Derivation of the WStat formula
you can write down the likelihood formula as
\[L (n_{\mathrm{on}}, n_{\mathrm{off}}, \alpha; \mu_{\mathrm{sig}},
\mu_{\mathrm{bkg}}) = \frac{(\mu_{\mathrm{sig}}+
\mu_{\mathrm{bkg}})^{n_{\mathrm{on}}}}{n_{\mathrm{on}} !}
\exp{(-(\mu_{\mathrm{sig}}+ \mu_{\mathrm{bkg}}))}\times
\frac{(\mu_{\mathrm{bkg}}/\alpha)^{n_{\mathrm{off}}}}{n_{\mathrm{off}}
!}\exp{(-\mu_{\mathrm{bkg}}/\alpha)},\]
where \(\mu_{\mathrm{sig}}\) and \(\mu_{\mathrm{bkg}}\) are respectively
the number of expected signal and background counts in the ON region,
as defined in the Notations. By taking two
time the negative log likelihood and neglecting model independent and thus
constant terms, we define the WStat.
\[W = 2 \big(\mu_{\mathrm{sig}} + (1 + 1/\alpha)\mu_{\mathrm{bkg}}
- n_{\mathrm{on}} \log{(\mu_{\mathrm{sig}} + \mu_{\mathrm{bkg}})}
- n_{\mathrm{off}} \log{(\mu_{\mathrm{bkg}}/\alpha)}\big)\]
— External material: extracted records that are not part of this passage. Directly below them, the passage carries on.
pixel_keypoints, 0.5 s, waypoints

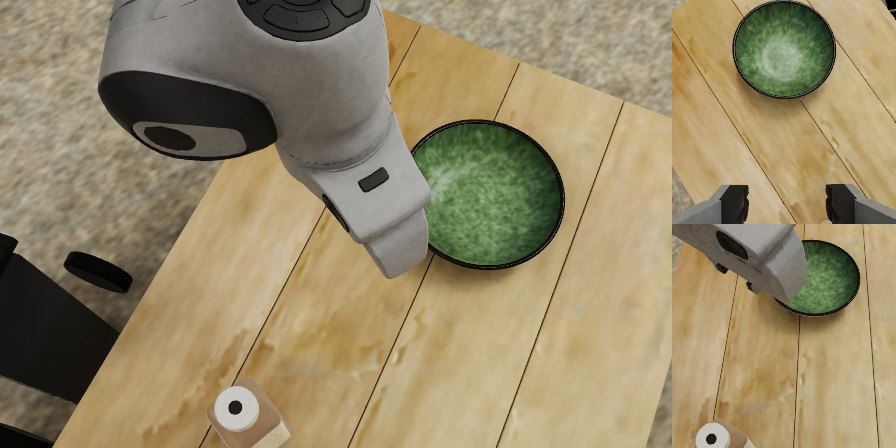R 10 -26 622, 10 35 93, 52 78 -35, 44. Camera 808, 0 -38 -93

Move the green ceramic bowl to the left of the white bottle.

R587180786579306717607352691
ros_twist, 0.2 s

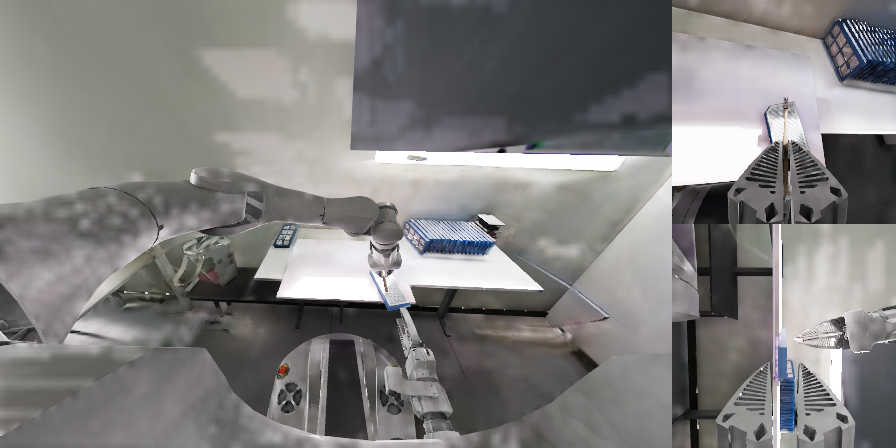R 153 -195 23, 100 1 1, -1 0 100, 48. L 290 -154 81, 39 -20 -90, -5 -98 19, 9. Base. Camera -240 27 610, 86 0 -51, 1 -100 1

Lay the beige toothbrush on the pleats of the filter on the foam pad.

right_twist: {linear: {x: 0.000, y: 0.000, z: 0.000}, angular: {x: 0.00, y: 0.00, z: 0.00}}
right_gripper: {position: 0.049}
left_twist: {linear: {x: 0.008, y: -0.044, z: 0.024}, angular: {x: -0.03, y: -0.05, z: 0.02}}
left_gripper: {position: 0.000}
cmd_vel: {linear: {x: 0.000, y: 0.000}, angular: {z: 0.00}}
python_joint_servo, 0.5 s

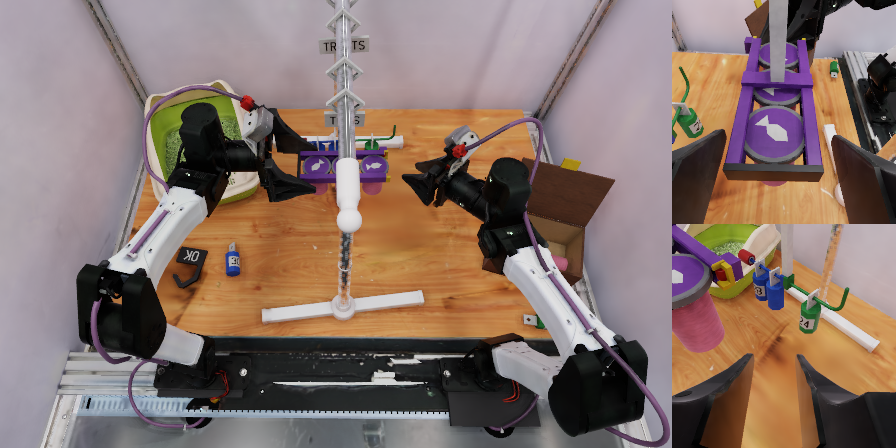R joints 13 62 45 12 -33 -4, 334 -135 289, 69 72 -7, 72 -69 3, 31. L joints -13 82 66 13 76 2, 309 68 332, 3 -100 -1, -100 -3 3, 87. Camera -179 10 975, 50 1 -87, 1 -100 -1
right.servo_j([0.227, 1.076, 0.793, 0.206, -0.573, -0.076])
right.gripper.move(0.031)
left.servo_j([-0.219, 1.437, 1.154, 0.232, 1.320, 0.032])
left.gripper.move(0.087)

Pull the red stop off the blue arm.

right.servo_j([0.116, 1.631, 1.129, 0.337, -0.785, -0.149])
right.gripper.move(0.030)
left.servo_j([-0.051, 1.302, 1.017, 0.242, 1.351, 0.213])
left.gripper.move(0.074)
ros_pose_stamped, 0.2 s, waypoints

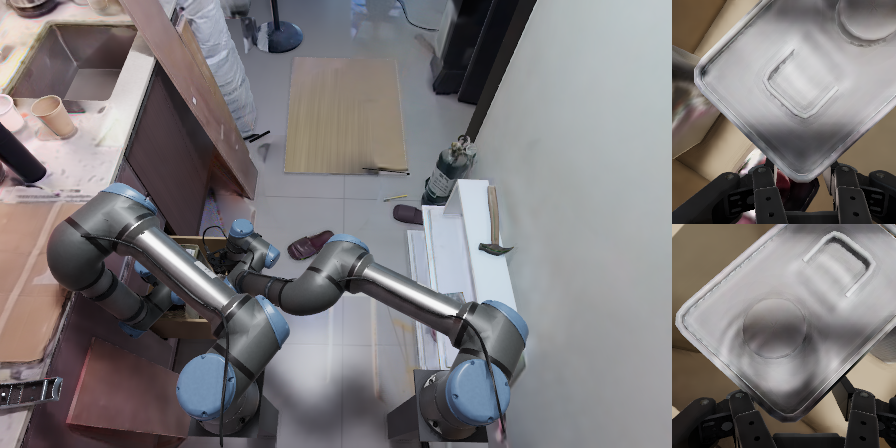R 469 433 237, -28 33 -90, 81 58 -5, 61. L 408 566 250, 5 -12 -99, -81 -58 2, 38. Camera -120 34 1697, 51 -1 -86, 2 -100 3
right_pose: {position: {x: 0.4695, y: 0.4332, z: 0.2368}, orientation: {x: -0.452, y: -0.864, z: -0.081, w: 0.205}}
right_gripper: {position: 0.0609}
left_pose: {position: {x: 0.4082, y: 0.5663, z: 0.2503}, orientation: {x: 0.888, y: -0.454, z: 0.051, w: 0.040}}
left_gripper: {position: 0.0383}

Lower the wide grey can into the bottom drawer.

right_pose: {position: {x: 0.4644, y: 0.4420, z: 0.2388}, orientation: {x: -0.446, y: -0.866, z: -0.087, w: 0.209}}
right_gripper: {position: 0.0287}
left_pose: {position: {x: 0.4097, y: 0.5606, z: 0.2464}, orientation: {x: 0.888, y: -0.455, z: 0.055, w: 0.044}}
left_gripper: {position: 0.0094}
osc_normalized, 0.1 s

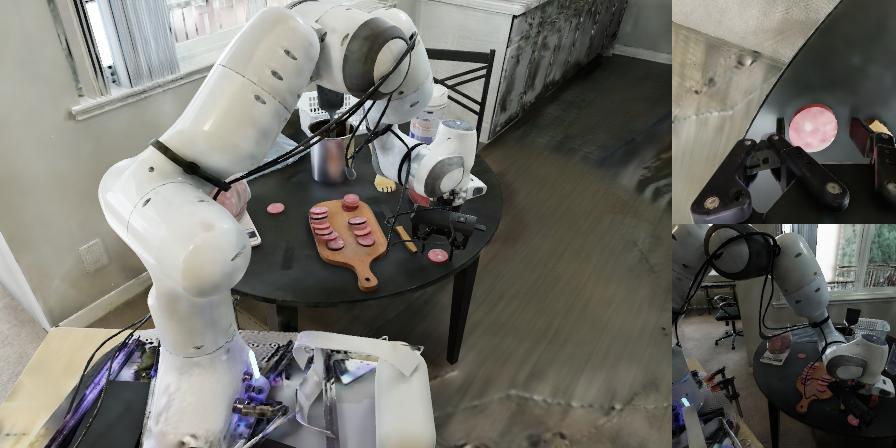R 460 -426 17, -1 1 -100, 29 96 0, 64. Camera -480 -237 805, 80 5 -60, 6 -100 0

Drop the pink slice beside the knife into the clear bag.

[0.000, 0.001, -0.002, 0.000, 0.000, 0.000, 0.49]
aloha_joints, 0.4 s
In the most general case, where \(\mu_{\mathrm{sig}}\) and
\(\mu_{\mathrm{bkg}}\) are free the minimum of \(W\) is at
\[\begin{split}\mu_{\mathrm{sig}} = n_{\mathrm{on}} - \alpha\,n_{\mathrm{off}} \\
\mu_{\mathrm{bkg}} = \alpha\,n_{\mathrm{off}}\end{split}\]
Profile Likelihood
Most of the times you probably won’t have a model in order to get
\(\mu_{\mathrm{bkg}}\). The strategy in this case is to treat
\(\mu_{\mathrm{bkg}}\) as so-called nuisance parameter, i.e. a free
parameter that is of no physical interest. Of course you don’t want an
additional free parameter for each bin during a fit. Therefore one calculates an
estimator for \(\mu_{\mathrm{bkg}}\) by analytically minimizing the
likelihood function. This is called ‘profile likelihood’.
\[\frac{\mathrm d \log L}{\mathrm d \mu_{\mathrm{bkg}}} = 0\]
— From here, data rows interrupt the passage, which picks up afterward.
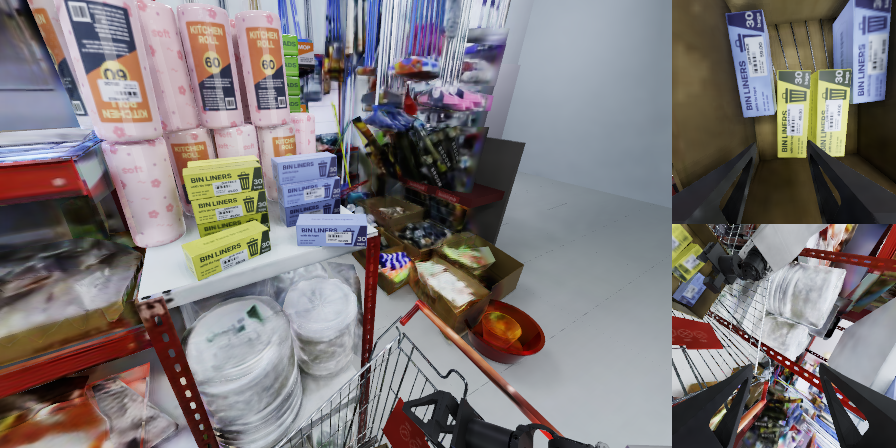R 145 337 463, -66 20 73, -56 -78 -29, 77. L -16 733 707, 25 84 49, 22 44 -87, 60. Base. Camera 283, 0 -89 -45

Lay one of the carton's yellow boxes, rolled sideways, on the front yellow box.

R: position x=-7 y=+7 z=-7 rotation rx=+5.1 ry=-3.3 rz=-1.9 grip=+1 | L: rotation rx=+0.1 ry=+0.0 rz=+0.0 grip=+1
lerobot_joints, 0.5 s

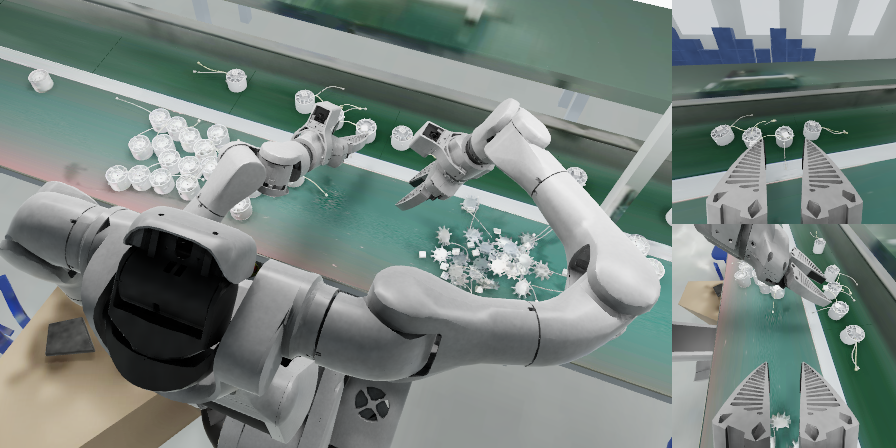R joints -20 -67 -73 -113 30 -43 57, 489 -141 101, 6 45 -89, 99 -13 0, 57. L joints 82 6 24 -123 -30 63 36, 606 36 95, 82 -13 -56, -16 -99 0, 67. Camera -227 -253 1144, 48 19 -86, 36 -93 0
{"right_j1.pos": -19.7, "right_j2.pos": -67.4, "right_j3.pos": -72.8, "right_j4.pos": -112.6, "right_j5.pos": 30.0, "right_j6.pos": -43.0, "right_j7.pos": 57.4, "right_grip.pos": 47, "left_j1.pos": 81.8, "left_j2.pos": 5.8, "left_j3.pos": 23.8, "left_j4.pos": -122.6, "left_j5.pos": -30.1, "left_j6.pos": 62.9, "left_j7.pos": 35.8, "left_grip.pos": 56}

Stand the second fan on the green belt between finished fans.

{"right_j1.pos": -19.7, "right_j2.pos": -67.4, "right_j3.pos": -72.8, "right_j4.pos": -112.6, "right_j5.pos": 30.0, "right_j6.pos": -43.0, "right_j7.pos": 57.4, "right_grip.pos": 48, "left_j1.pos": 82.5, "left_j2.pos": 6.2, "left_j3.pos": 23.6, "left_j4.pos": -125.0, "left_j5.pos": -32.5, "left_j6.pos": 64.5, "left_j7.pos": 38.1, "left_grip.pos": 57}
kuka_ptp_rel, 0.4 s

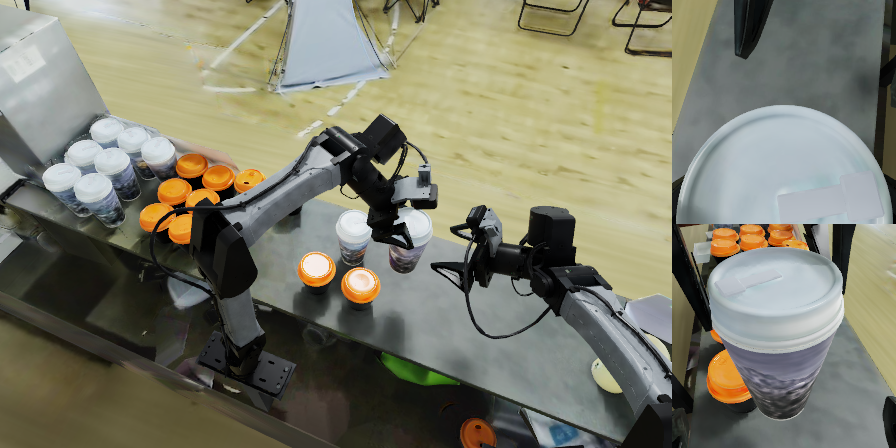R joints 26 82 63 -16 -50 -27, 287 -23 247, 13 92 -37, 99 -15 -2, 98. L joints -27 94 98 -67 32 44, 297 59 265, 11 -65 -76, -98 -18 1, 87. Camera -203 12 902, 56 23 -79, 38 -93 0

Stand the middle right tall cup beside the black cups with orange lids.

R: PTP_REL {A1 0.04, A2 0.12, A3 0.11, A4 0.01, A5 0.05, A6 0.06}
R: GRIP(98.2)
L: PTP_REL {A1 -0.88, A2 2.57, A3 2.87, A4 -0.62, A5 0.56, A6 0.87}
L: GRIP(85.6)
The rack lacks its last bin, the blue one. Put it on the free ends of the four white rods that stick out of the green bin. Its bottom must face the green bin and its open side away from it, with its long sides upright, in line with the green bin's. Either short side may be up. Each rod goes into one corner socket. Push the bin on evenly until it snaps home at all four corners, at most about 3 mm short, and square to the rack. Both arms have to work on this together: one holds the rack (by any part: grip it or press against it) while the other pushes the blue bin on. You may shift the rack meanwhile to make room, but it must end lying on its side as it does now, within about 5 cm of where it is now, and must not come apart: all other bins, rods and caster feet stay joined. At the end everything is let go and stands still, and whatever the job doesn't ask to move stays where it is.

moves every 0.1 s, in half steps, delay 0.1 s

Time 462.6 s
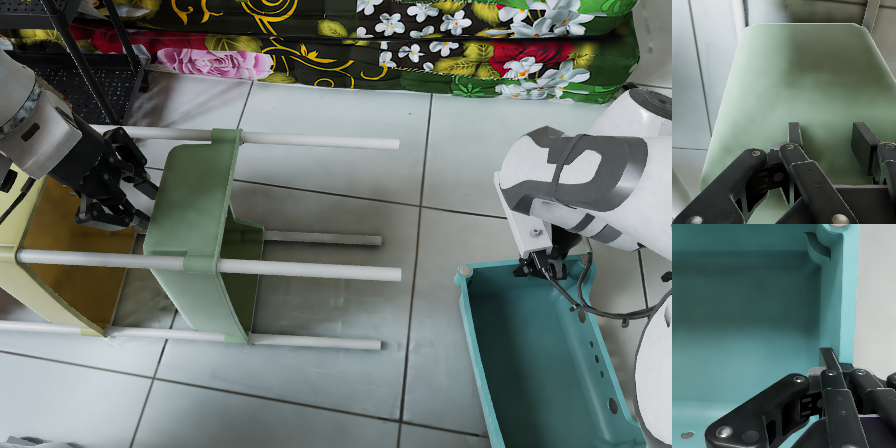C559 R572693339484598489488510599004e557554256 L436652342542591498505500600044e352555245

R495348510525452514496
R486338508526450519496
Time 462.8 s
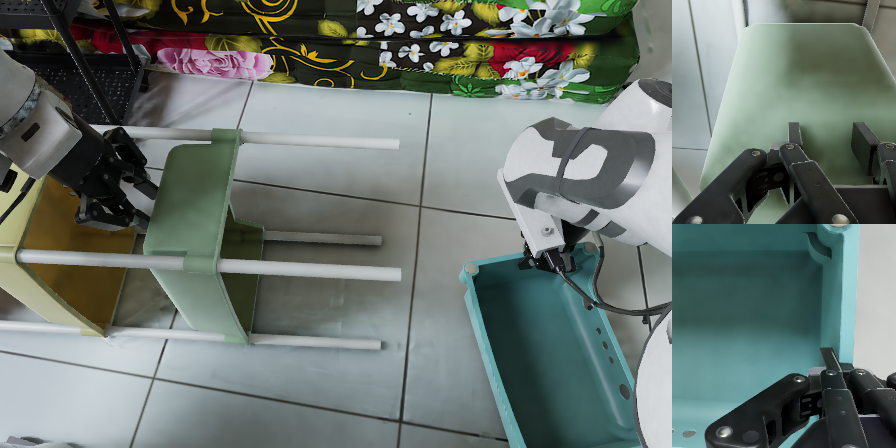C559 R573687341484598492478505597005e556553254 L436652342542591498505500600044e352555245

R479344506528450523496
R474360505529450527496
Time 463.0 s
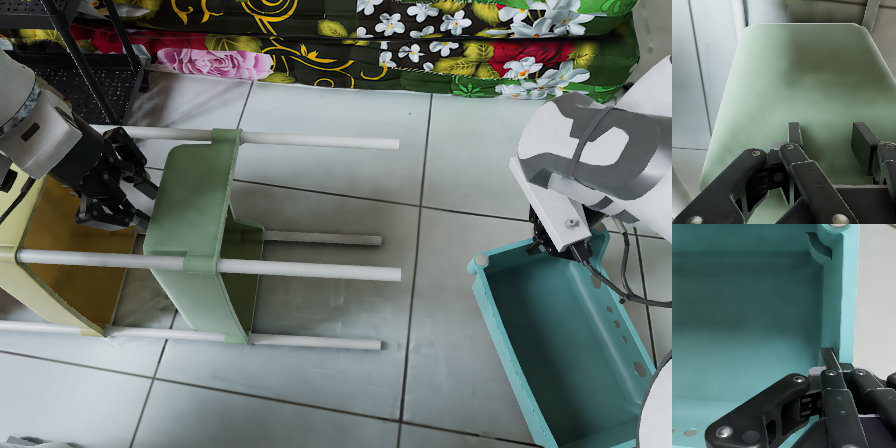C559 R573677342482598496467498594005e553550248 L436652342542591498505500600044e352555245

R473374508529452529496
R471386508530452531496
This yields a quadratic equation for \(\mu_{\mathrm{bkg}}\)
\[\frac{\alpha n_{\mathrm{on}}}{\mu_{\mathrm{sig}}+\mu_{\mathrm{bkg}}} + \frac{\alpha n_{\mathrm{off}}}{\mu_{\mathrm{bkg}}} - (\alpha
+ 1) = 0\]
with the solution
\[\mu_{\mathrm{bkg}} = \frac{C + D}{2(\alpha + 1)}\]
where
\[\begin{split}C = \alpha(n_{\mathrm{on}} + n_{\mathrm{off}}) - (\alpha+1)\mu_{\mathrm{sig}} \\
D^2 = C^2 + 4 (\alpha+1)\alpha n_{\mathrm{off}} \mu_{\mathrm{sig}}\end{split}\]
Goodness of fit
The best-fit value of the WStat as defined now contains no information about the
goodness of the fit. We consider the likelihood of the data
\(n_{\mathrm{on}}\) and \(n_{\mathrm{off}}\) under the expectation of
\(n_{\mathrm{on}}\) and \(n_{\mathrm{off}}\).
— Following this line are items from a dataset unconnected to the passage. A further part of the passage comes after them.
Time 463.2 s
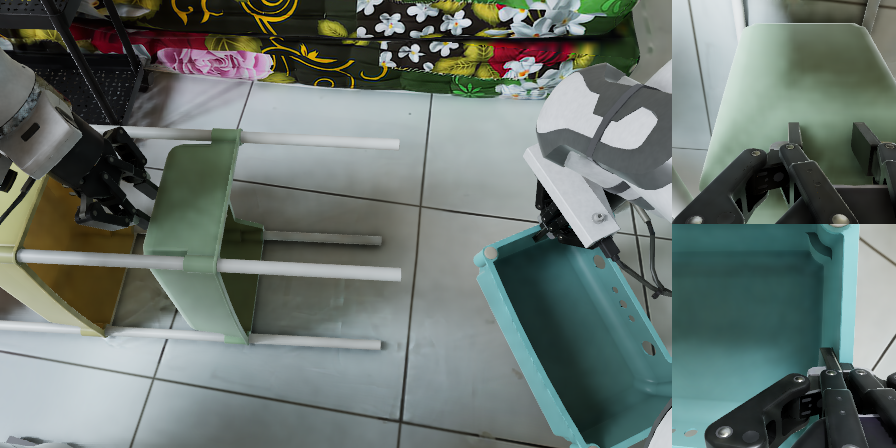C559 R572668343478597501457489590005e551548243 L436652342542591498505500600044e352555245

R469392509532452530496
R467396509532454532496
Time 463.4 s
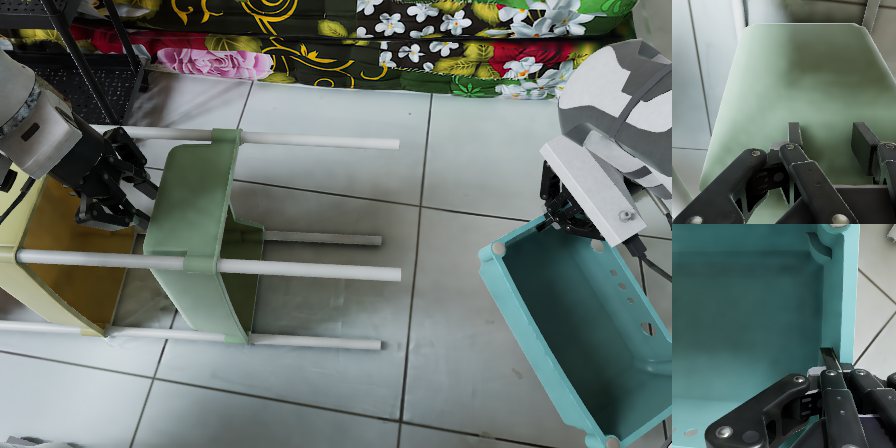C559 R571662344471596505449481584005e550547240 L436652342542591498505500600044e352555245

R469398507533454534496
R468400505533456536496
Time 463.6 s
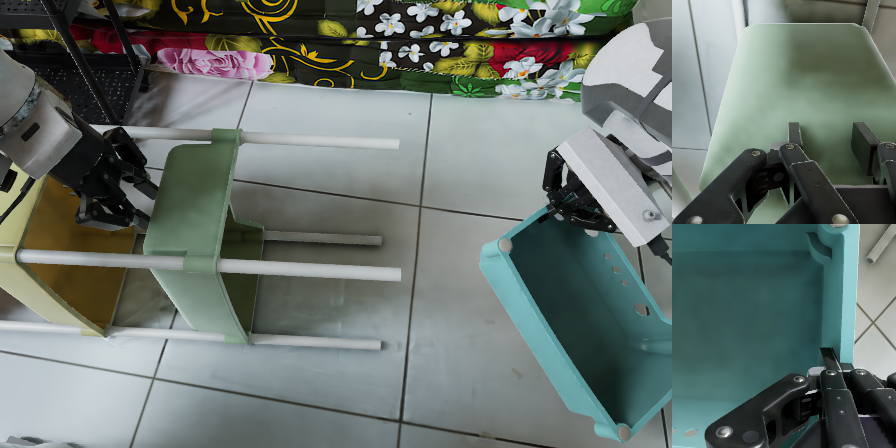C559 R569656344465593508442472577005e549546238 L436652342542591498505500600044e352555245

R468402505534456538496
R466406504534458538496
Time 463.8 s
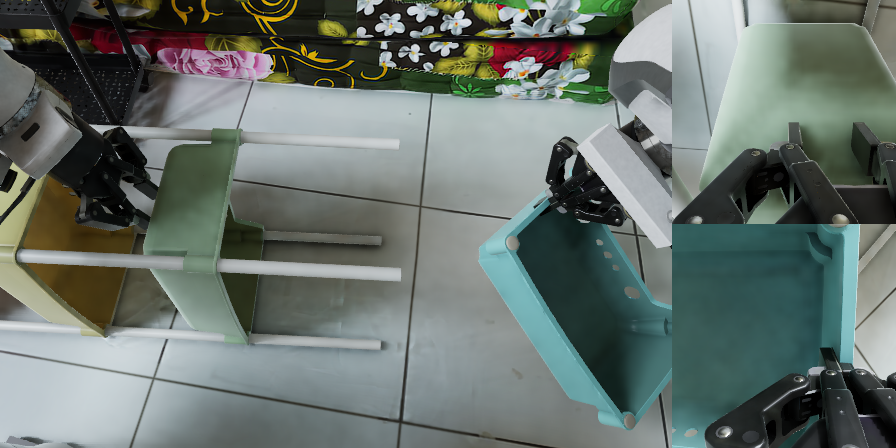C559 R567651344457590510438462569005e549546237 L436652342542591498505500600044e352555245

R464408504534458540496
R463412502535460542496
\[L (n_{\mathrm{on}}, n_{\mathrm{off}}, \alpha; n_{\mathrm{on}} - \alpha n_{\mathrm{off}}, \alpha n_{\mathrm{off}}) =
\frac{n_{\mathrm{on}}^{n_{\mathrm{on}}}}{n_{\mathrm{on}} !}
\exp{(-n_{\mathrm{on}})}\times
\frac{n_{\mathrm{off}}^{n_{\mathrm{off}}}}{n_{\mathrm{off}} !}
\exp{(-n_{\mathrm{off}})}\]
and add twice the log likelihood
\[2 \log L (n_{\mathrm{on}}, n_{\mathrm{off}}; \alpha; n_{\mathrm{on}} - \alpha n_{\mathrm{off}},
\alpha n_{\mathrm{off}}) = 2 (n_{\mathrm{on}} ( \log{(n_{\mathrm{on}})} - 1 ) +
n_{\mathrm{off}} ( \log{(n_{\mathrm{off}})} - 1))\]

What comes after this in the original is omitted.